Symphony by Joseph Haydn

Symphony No. 59 in A major, popularly known as the Fire Symphony, is a symphony by Joseph Haydn. Composed under the auspices of Nikolaus Esterházy, it was written in the middle or late 1760s.

==Nickname (Fire)==
The symphony has long been popularly known as the Feuer or Fire symphony. The nickname likely derives from the use of several movements as accompanying music to a performance of the play Die Feuersbrunst by Gustav Friedrich Wilhelm Großmann, which was performed at Eszterháza in either (depending on the source) 1774 or 1778.

==Music==

The symphony is scored for two oboes, two French horns, continuo (bassoon, harpsichord), and strings.

It is in standard four-movement form:

The opening movement starts off energetically on an upbeat followed by octave drop.
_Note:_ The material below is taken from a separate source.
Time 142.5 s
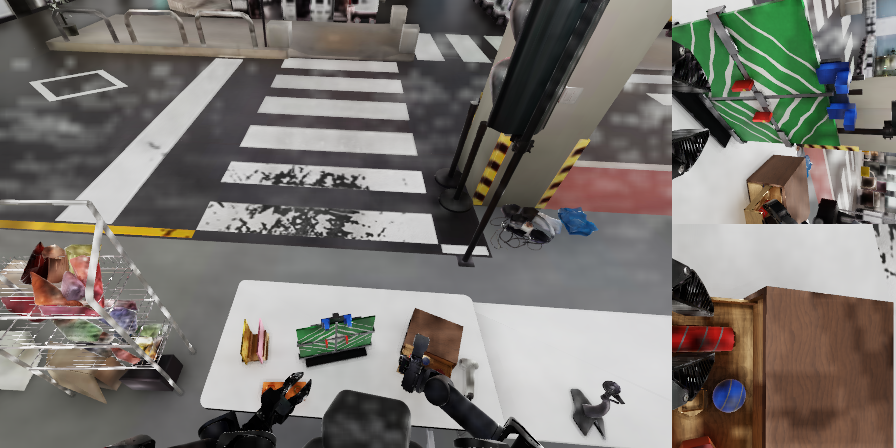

Following the initial outburst, the music dramatically relaxes and comes to a full stop. This was a technique he used to an even greater effect in his 48th symphony from about the same time period. The relaxation also appears at the end of the movement giving the listener the quiet curtain raising music that often occurs at the end of an opera overture.
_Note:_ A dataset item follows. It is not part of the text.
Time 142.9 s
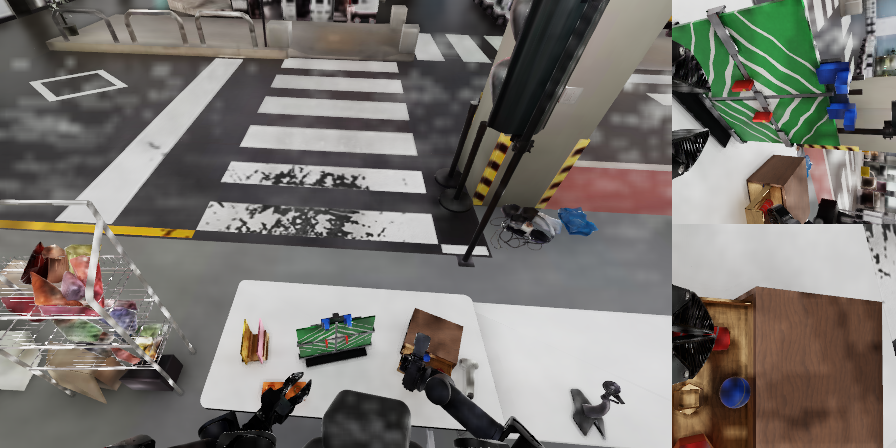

In the slow movement, the winds are silent for most of the movement—leaving the listener to expect that the movement is scored for strings alone. These expectations are quelled when full orchestration enters for the second theme in the recapitulation.

Haydn rarely used the same meter for consecutive movements as he did with the inner two movements in this work. There are melodic links between these movements, both in A minor, as well as both start with the same sequence of pitches. The second theme of the slow movement is also alluded to.

The finale begins with a horn call followed by a response in the oboes and at the end of the exposition it is the strings and oboe that have a dialogue. Haydn uses a similar horn call to start the finale of his 103rd symphony over twenty-five years later. Following a brief development, the return of the horn call is only hinted at in the strings in the start of the recapitulation which then follows in a relatively straightforward manner. The horn call in its proper instrumentation is saved for the movement coda.